Mr. Kassai also envisions AI acting as a sort of moderator, offering feedback after the meeting, perhaps even pointing out things that humans in the room can’t do.

“When you’ve got an idiot in the boardroom who’s coughing and someone who doesn’t speak much… AI could say things like ‘speaker three, you’ve only spoken 2% of the time and next time you’ll have to speak 20% of the time.’

image source, Husayn Kassai

image caption, Husayn Kassai says that artificial intelligence can calculate how long each person speaks

Ms Teevan says Copilot is already having a “pretty significant impact” on people’s video conferencing. “People are able to summarize meetings four times faster.”

Yet, as numerous reports over the past year have indicated, AI is not yet reliable and can make mistakes, or as they are also called “hallucinations.”

Echoing the old adage “garbage in, garbage out”, Ms Teevan says Microsoft is currently doing a lot of work to ensure Copilot’s “AI guidance” is as good as it can be.

An AI challenge refers to an AI that provides the best possible answer to a user’s question. To do this, it needs to be able to learn as quickly as possible who the user is, what they do for work, and what answers they are most likely to want.

“One of the most common ways I use AI is to ask it what questions I should ask in a meeting,” says Ms Teevan.

For AI to get the right answers, Ms. Teevan says, it needs to “understand that I’m a scientist and an executive at Microsoft.”

Business psychologist Jess Barker says it’s easy to see why so many of us dislike work meetings. “The data suggests, as does our experience, that most meetings are time-consuming and ineffective.”

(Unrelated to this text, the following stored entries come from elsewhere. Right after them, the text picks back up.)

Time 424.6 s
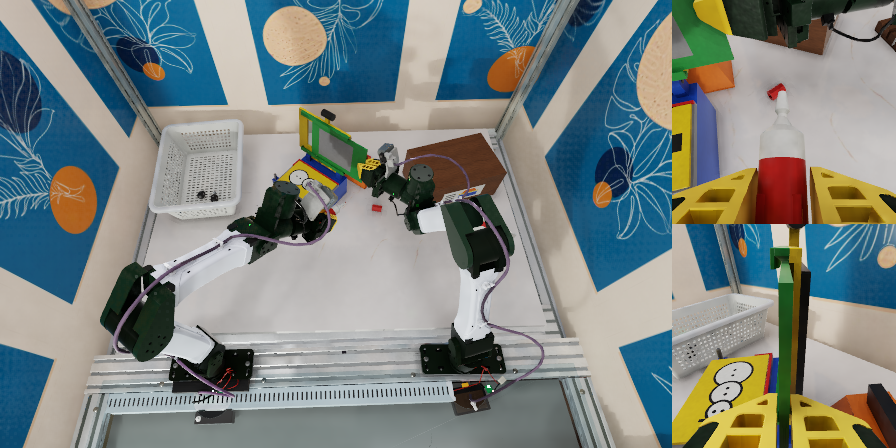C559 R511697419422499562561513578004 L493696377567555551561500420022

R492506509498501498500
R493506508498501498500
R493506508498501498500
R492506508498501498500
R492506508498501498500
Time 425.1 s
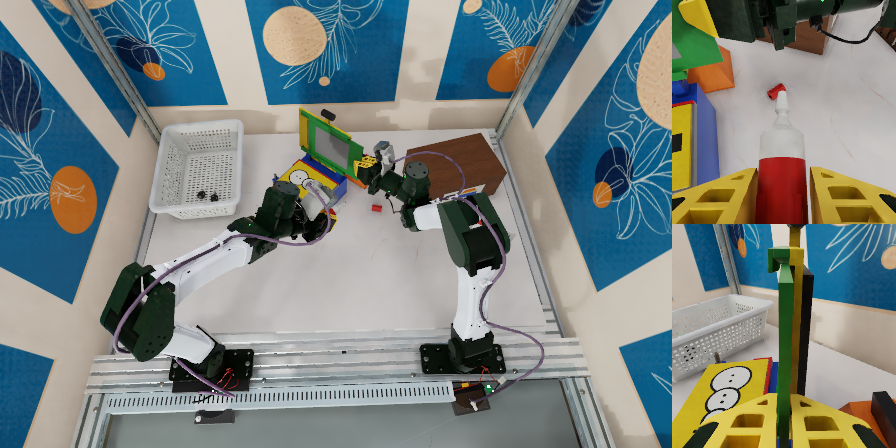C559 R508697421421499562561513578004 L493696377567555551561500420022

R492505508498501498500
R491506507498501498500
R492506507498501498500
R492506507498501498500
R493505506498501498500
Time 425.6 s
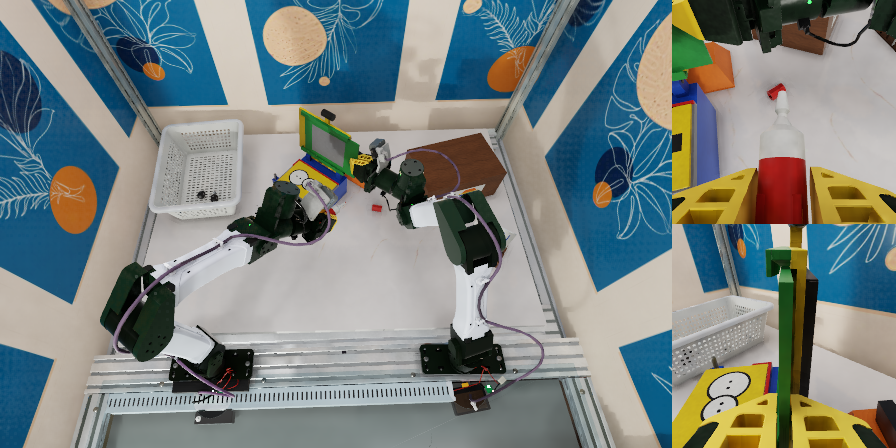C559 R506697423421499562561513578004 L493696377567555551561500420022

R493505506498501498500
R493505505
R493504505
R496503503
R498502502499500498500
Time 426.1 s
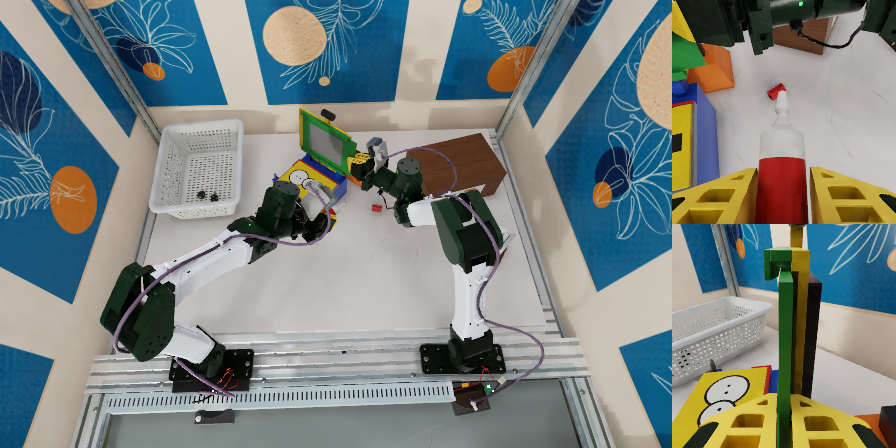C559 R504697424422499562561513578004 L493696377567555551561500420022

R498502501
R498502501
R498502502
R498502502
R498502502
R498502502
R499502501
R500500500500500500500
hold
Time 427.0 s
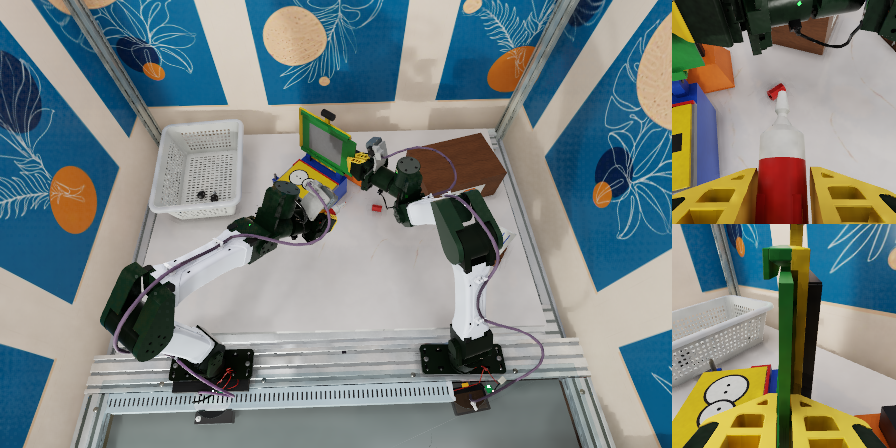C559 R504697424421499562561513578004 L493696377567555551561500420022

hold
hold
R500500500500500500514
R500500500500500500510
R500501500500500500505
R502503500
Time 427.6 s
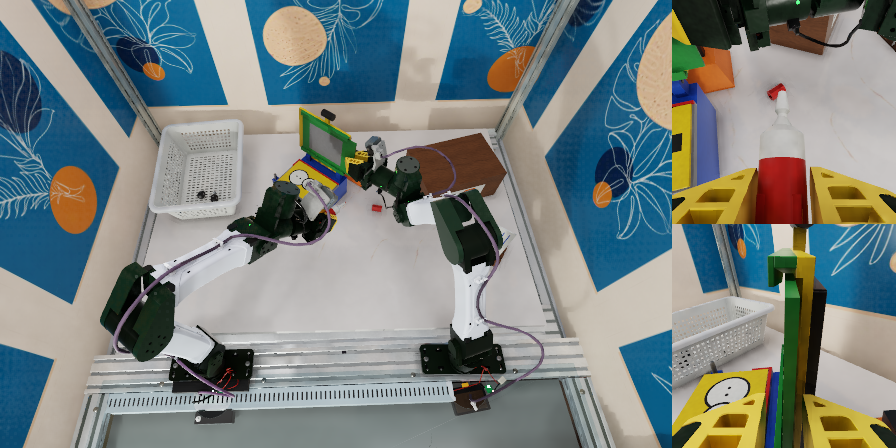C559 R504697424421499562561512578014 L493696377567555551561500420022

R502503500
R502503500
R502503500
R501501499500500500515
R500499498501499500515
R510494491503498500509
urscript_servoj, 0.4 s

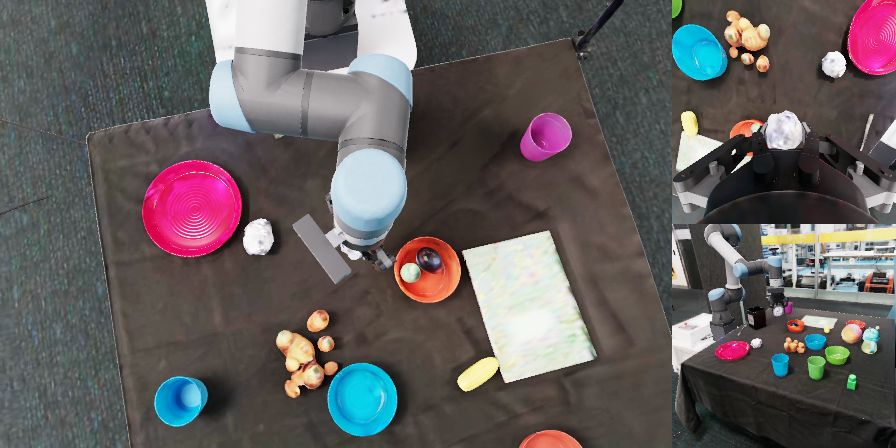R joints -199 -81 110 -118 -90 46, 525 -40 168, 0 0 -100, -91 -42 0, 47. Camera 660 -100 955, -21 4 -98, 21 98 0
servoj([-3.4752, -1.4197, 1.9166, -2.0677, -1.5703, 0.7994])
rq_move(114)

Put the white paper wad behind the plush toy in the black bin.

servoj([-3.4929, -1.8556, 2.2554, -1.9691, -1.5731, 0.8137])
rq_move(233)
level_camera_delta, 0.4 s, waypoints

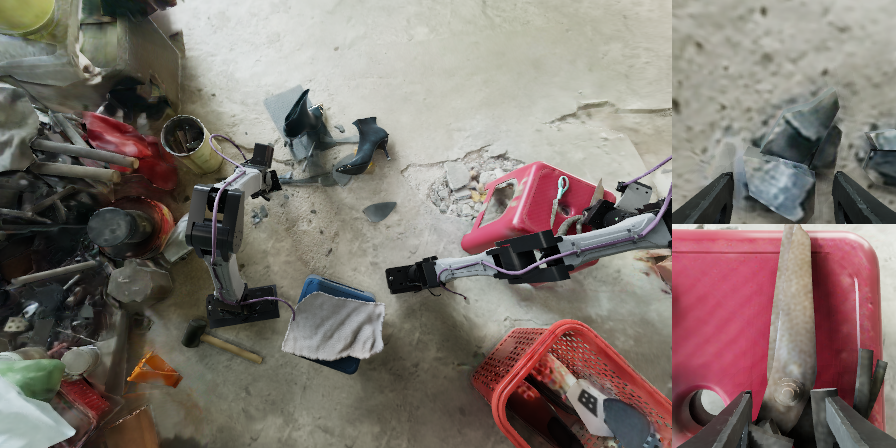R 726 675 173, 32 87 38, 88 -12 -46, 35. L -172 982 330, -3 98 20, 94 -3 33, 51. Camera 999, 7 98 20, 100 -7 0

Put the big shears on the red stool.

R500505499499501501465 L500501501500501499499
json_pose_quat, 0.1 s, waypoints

She’s also “not convinced that the general level of frustration will completely disappear” thanks to AI. “I think we may find that we continue to be frustrated with meetings, but for different reasons — like being annoyed with Person A who never shows up for a Monday morning meeting but instead demands that an AI tool attend on their behalf.

“Or the frustration of a person who is late to every meeting and uses an AI tool to update what they missed so far. I understand how this could lead to increased resentment and mistrust among colleagues.’

However, Microsoft’s Ms. Teevan is convinced that artificial intelligence will help improve meetings. “It can help people feel less overwhelmed, it can help them get started and tick things off the list. And it can help spark ideas, see things in new ways, and get support.”